Sunday, February 12, 2017

From LDS apostle to spiritualist: the journey of Amasa Mason Lyman


By Doug Gibson

In the spring 1983 edition of Dialogue, author Loretta L. Hefner recounts a sermon Mormon prophet Brigham Young delivered in 1867. Young said that doctrinal deviancy was not limited to the church rank and file. In fact, Young continued, among the present 12 apostles, “one did not believe in the existence of a personage called God,” another “believes that infants have the spirits of some who have formerly lived on earth,” and the third “has been preaching on the sly ... that the Savior was nothing more than a good man, and that his death had nothing to do with your salvation or mine.” 

Young was a sometimes caustic, even sarcastic LDS president, who once said that he kept the apostles in his pocket to take out when needed. He was not shy of public denunciations. The first two apostles mentioned by Young were Orson Pratt and Orson Hyde. Although Young used his influence late in life to make sure neither would be in a position to lead the LDS Church, Pratt and Hyde remained apostles.

The third apostle Young mentioned, Amasa Mason Lyman, would not survive his “heresy.” Lyman, baptized by Orson Pratt at 18, served 16 missions, spent months in a filthy Missouri jail cell with Mormon founder Joseph Smith, and attained the rank of apostle, only to lose it all in the final decade of his life. 

As Hefner relates in the Dialogue article, “From Apostle to Apostate: The Personal Struggle of Amasa Mason Lyman,” the LDS apostle proved his commitment to Mormonism countless times, but never seemed to shake an eccentric interest in spiritualism. In the 1850s, while establishing a branch of the church in San Bernadino, California, Lyman participated in seances.

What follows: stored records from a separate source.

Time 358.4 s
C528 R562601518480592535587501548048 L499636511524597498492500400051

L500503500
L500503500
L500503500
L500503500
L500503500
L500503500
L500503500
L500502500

The apostle’s interest in spiritualism might have remained a tolerated hobby — and of no danger to his church standing — had he not embraced “what later historians have termed the golden age of liberal theology,” writes Hefner. During this time, Lyman seems to have embraced “universalism,” or a belief that man, being derived from God, was inherently good and did not need Christ’s sacrifice to attain salvation.

In separate speeches — in 1862 in Dundee, Scotland and 1863 in Beaver, Utah — Lyman preached that Christ was only a moral reformer, and that man could redeem himself by correcting his errors. In short, Lyman denied the need for a savior.